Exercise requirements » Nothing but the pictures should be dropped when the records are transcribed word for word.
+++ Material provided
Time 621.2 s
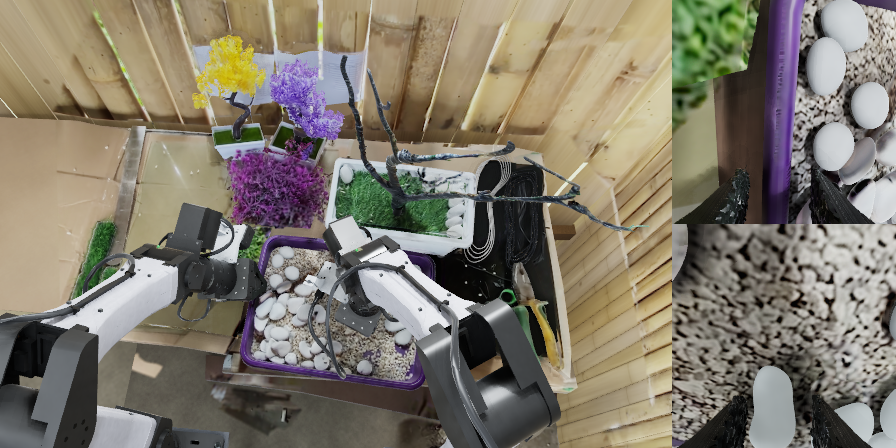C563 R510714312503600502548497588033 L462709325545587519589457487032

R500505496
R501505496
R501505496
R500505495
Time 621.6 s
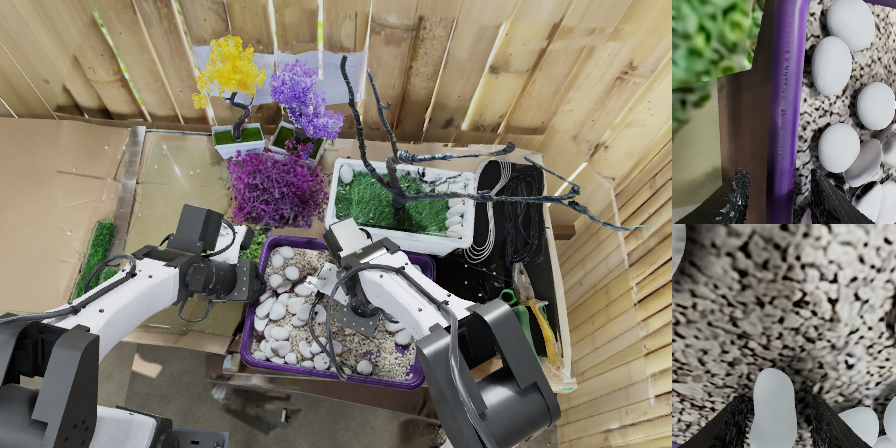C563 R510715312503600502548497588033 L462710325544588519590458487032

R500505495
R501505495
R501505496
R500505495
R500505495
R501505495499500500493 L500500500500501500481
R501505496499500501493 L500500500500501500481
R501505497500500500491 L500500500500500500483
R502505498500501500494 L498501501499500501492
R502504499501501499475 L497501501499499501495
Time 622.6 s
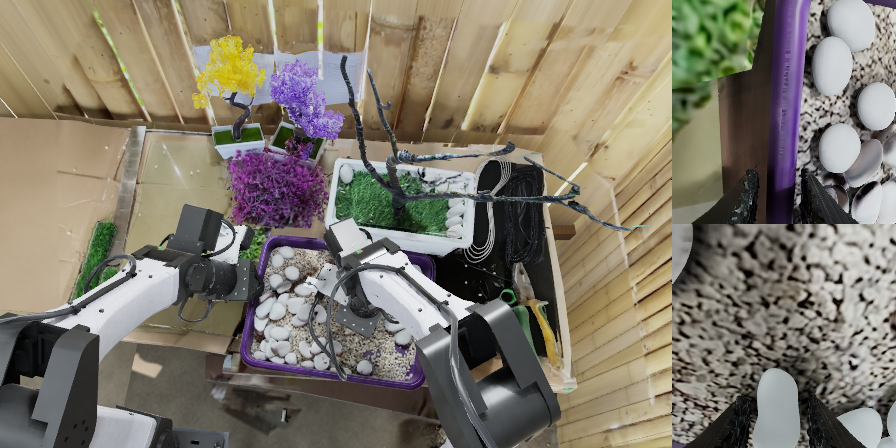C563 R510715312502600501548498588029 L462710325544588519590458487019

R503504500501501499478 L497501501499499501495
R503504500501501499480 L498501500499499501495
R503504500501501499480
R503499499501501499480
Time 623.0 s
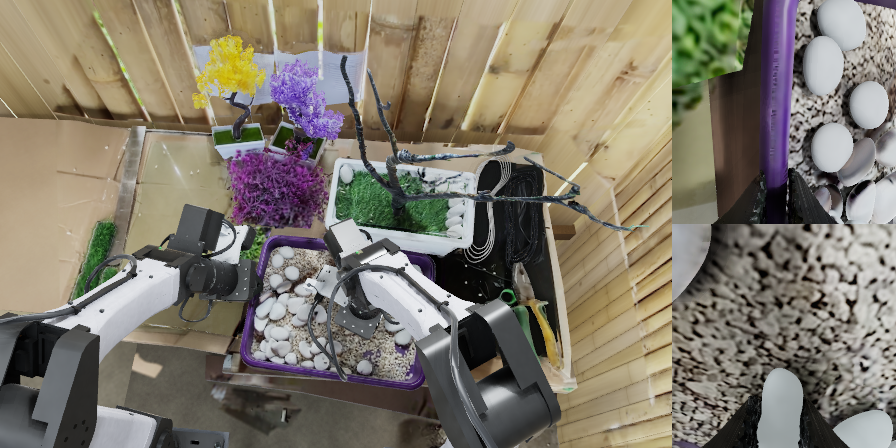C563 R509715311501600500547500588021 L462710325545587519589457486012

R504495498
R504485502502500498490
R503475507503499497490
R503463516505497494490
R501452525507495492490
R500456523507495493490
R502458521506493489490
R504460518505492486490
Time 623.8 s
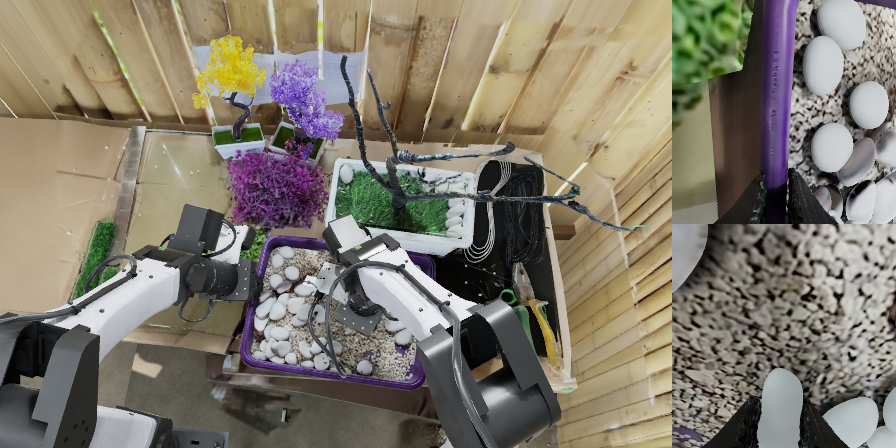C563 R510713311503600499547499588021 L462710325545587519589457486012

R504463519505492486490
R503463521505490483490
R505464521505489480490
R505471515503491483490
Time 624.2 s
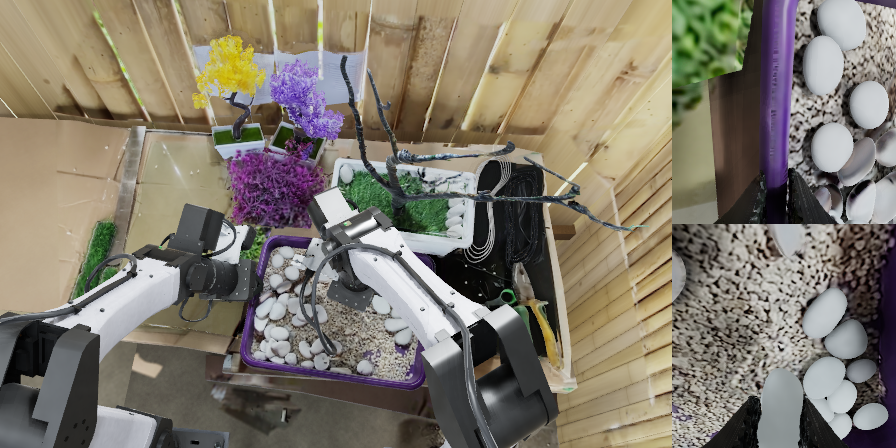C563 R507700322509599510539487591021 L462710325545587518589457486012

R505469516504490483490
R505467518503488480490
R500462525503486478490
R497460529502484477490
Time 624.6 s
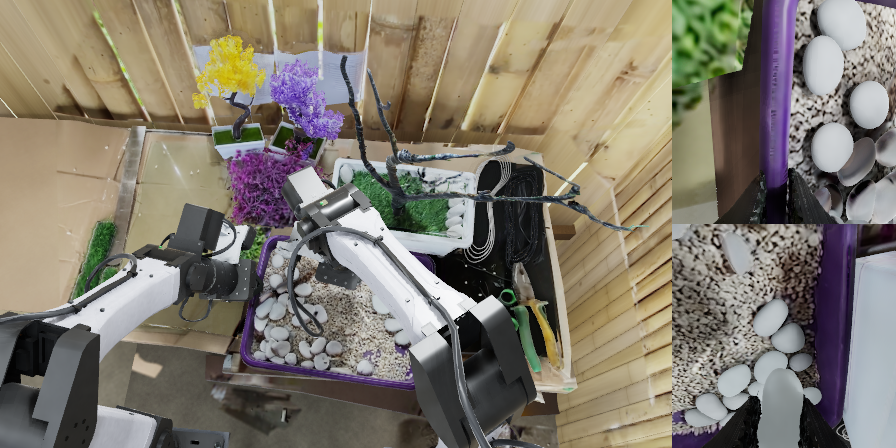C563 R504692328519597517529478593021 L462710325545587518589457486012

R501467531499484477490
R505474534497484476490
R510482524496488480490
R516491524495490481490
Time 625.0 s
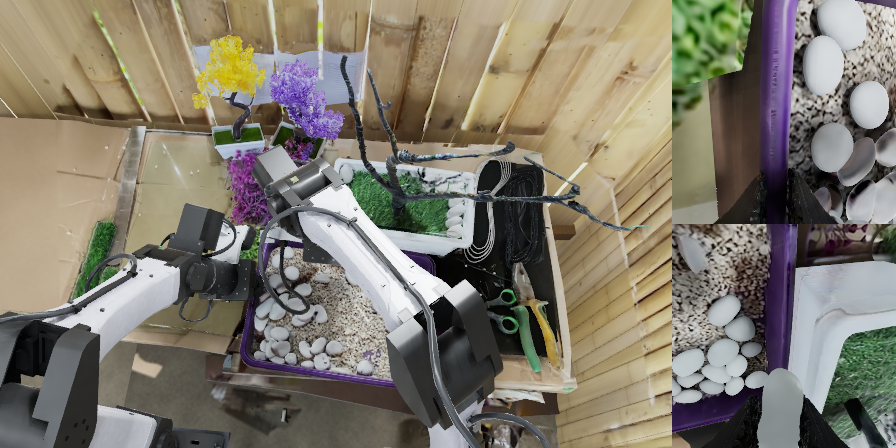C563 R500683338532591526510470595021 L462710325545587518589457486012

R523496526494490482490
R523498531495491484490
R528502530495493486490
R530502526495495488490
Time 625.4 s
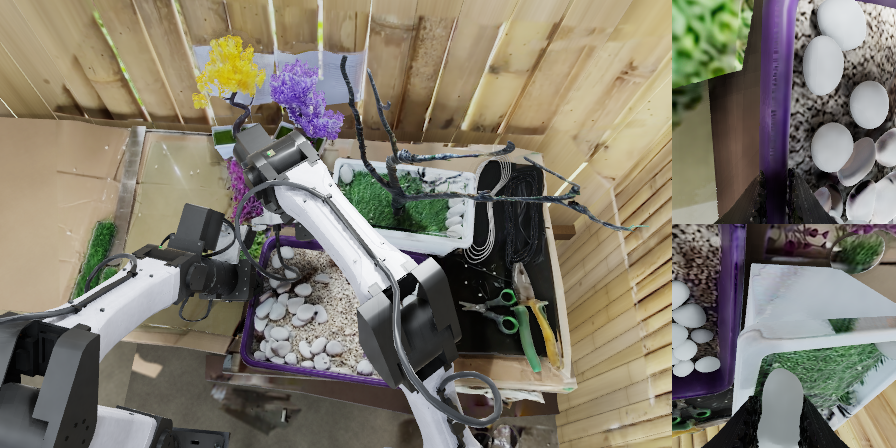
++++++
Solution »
Time 621.2 s
C563 R510714312503600502548497588033 L462709325545587519589457487032

R500505496
R501505496
R501505496
R500505495
Time 621.6 s
C563 R510715312503600502548497588033 L462710325544588519590458487032

R500505495
R501505495
R501505496
R500505495
R500505495
R501505495499500500493 L500500500500501500481
R501505496499500501493 L500500500500501500481
R501505497500500500491 L500500500500500500483
R502505498500501500494 L498501501499500501492
R502504499501501499475 L497501501499499501495
Time 622.6 s
C563 R510715312502600501548498588029 L462710325544588519590458487019

R503504500501501499478 L497501501499499501495
R503504500501501499480 L498501500499499501495
R503504500501501499480
R503499499501501499480
Time 623.0 s
C563 R509715311501600500547500588021 L462710325545587519589457486012

R504495498
R504485502502500498490
R503475507503499497490
R503463516505497494490
R501452525507495492490
R500456523507495493490
R502458521506493489490
R504460518505492486490
Time 623.8 s
C563 R510713311503600499547499588021 L462710325545587519589457486012

R504463519505492486490
R503463521505490483490
R505464521505489480490
R505471515503491483490
Time 624.2 s
C563 R507700322509599510539487591021 L462710325545587518589457486012

R505469516504490483490
R505467518503488480490
R500462525503486478490
R497460529502484477490
Time 624.6 s
C563 R504692328519597517529478593021 L462710325545587518589457486012

R501467531499484477490
R505474534497484476490
R510482524496488480490
R516491524495490481490
Time 625.0 s
C563 R500683338532591526510470595021 L462710325545587518589457486012

R523496526494490482490
R523498531495491484490
R528502530495493486490
R530502526495495488490
Time 625.4 s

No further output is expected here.